Sunday, January 19, 2014

What's the fastest algorithm for sorting a linked list?

Merge sort is the best choice. At a first appearance, merge sort may be a good  selection since the middle element is required to subdivide the given list into 2 halves, but we can easily solve this problem by moving the nodes alternatively to 2 lists.

It is reasonable to expect that you cannot do any better than O(N log N) in running time, whenever we use comparison based sorts.

However, the interesting part is to investigate if you can sort it in-place, stably, and so on.

Auxiliary storage requirement is small and constant (i.e. a few variables within the sorting routine).
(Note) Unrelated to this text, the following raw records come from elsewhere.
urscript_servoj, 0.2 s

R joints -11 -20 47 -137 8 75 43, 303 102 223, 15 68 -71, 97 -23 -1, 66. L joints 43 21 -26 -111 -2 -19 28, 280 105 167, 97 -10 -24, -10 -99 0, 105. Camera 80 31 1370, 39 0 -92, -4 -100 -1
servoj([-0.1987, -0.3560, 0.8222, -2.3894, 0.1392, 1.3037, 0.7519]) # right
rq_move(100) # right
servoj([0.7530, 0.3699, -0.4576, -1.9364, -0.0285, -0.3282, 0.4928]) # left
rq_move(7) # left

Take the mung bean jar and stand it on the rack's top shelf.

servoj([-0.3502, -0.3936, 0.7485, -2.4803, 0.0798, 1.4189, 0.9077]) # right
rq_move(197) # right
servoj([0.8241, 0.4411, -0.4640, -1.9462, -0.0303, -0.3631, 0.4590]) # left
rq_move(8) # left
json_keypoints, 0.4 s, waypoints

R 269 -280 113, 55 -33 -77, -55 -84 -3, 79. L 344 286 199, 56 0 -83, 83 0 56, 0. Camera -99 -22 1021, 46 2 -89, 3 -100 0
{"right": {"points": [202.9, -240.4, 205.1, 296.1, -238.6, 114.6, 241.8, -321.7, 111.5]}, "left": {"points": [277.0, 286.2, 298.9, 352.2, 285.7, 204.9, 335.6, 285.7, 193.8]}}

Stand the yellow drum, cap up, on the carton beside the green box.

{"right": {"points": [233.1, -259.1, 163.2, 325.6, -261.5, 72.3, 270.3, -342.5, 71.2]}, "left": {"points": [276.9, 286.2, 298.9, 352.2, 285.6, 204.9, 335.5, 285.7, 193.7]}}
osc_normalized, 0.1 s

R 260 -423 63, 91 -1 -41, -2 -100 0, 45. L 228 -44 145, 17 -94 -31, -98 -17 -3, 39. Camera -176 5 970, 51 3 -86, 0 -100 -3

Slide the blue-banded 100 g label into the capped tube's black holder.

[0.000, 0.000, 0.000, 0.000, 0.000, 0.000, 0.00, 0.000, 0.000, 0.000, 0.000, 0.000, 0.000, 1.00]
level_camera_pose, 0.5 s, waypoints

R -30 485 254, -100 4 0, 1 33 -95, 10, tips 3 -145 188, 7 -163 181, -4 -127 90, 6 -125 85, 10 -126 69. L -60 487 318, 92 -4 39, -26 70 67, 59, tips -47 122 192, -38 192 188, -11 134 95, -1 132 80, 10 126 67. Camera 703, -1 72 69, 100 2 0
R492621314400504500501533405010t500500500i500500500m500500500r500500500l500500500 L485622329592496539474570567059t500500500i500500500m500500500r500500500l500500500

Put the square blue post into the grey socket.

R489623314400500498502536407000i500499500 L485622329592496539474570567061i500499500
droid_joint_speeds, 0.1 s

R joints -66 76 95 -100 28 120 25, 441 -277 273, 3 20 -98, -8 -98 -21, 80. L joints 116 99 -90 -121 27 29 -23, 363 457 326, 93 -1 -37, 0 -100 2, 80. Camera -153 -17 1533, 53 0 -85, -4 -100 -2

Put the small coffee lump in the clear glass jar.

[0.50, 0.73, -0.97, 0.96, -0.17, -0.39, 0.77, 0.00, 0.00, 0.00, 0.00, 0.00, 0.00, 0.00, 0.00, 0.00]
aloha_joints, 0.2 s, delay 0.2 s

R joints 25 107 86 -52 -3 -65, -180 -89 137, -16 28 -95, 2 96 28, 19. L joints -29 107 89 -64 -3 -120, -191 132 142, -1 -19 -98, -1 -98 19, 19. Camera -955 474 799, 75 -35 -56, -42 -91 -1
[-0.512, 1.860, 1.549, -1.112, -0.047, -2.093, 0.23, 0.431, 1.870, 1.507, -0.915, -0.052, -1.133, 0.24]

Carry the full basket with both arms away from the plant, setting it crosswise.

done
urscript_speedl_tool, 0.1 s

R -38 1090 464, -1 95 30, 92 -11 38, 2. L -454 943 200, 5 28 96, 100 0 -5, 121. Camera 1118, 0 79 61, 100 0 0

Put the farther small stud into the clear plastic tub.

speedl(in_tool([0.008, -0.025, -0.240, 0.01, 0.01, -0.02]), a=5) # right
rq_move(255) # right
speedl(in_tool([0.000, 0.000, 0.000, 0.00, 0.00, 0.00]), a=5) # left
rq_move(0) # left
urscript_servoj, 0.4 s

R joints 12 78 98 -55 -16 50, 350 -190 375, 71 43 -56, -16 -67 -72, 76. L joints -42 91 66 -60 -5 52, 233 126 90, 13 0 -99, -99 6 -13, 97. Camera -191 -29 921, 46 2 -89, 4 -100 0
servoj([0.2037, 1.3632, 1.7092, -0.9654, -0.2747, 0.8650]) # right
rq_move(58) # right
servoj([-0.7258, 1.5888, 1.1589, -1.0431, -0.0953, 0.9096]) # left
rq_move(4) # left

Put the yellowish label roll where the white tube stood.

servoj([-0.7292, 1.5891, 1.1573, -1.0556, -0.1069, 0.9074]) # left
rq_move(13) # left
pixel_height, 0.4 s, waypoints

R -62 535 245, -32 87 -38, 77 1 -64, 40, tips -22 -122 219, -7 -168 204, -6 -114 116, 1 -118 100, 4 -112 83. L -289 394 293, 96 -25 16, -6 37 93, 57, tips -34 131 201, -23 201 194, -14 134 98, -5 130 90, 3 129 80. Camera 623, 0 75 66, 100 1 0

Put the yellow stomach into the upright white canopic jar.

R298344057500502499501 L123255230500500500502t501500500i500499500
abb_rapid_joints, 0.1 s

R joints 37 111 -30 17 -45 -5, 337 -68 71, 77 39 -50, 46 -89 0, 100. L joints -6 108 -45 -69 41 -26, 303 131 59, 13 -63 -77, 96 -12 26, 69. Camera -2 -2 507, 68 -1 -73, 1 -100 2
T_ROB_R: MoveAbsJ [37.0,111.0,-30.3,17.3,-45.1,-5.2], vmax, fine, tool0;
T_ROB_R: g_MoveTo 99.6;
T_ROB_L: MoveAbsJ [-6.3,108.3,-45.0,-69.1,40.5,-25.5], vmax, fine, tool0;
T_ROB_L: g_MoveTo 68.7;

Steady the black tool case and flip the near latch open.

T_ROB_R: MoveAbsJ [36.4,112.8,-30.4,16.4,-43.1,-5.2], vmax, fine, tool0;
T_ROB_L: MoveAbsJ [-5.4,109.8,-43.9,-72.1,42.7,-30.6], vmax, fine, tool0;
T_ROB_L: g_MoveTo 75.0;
Thanks to the inherently different behaviour of linked lists from arrays, this Mergesort implementation avoids the O(N) auxiliary storage cost normally associated with the algorithm.

It may be possible, depending on a number of factors, it may actually be faster to copy the list to an array and then use a Quicksort.
The reason this might be faster is that an array has much better cache performance than a linked list. If the nodes in the list are dispersed in memory, you may be generating cache misses all over the place. Then again, if the array is large you will get cache misses anyway.
Mergesort parallelises better, so it may be a better choice if that is what you want. It is also much faster if you perform it directly on the linked list.
Since both algorithms run in O(n * log n), making an informed decision would involve profiling them both on the machine you would like to run them on.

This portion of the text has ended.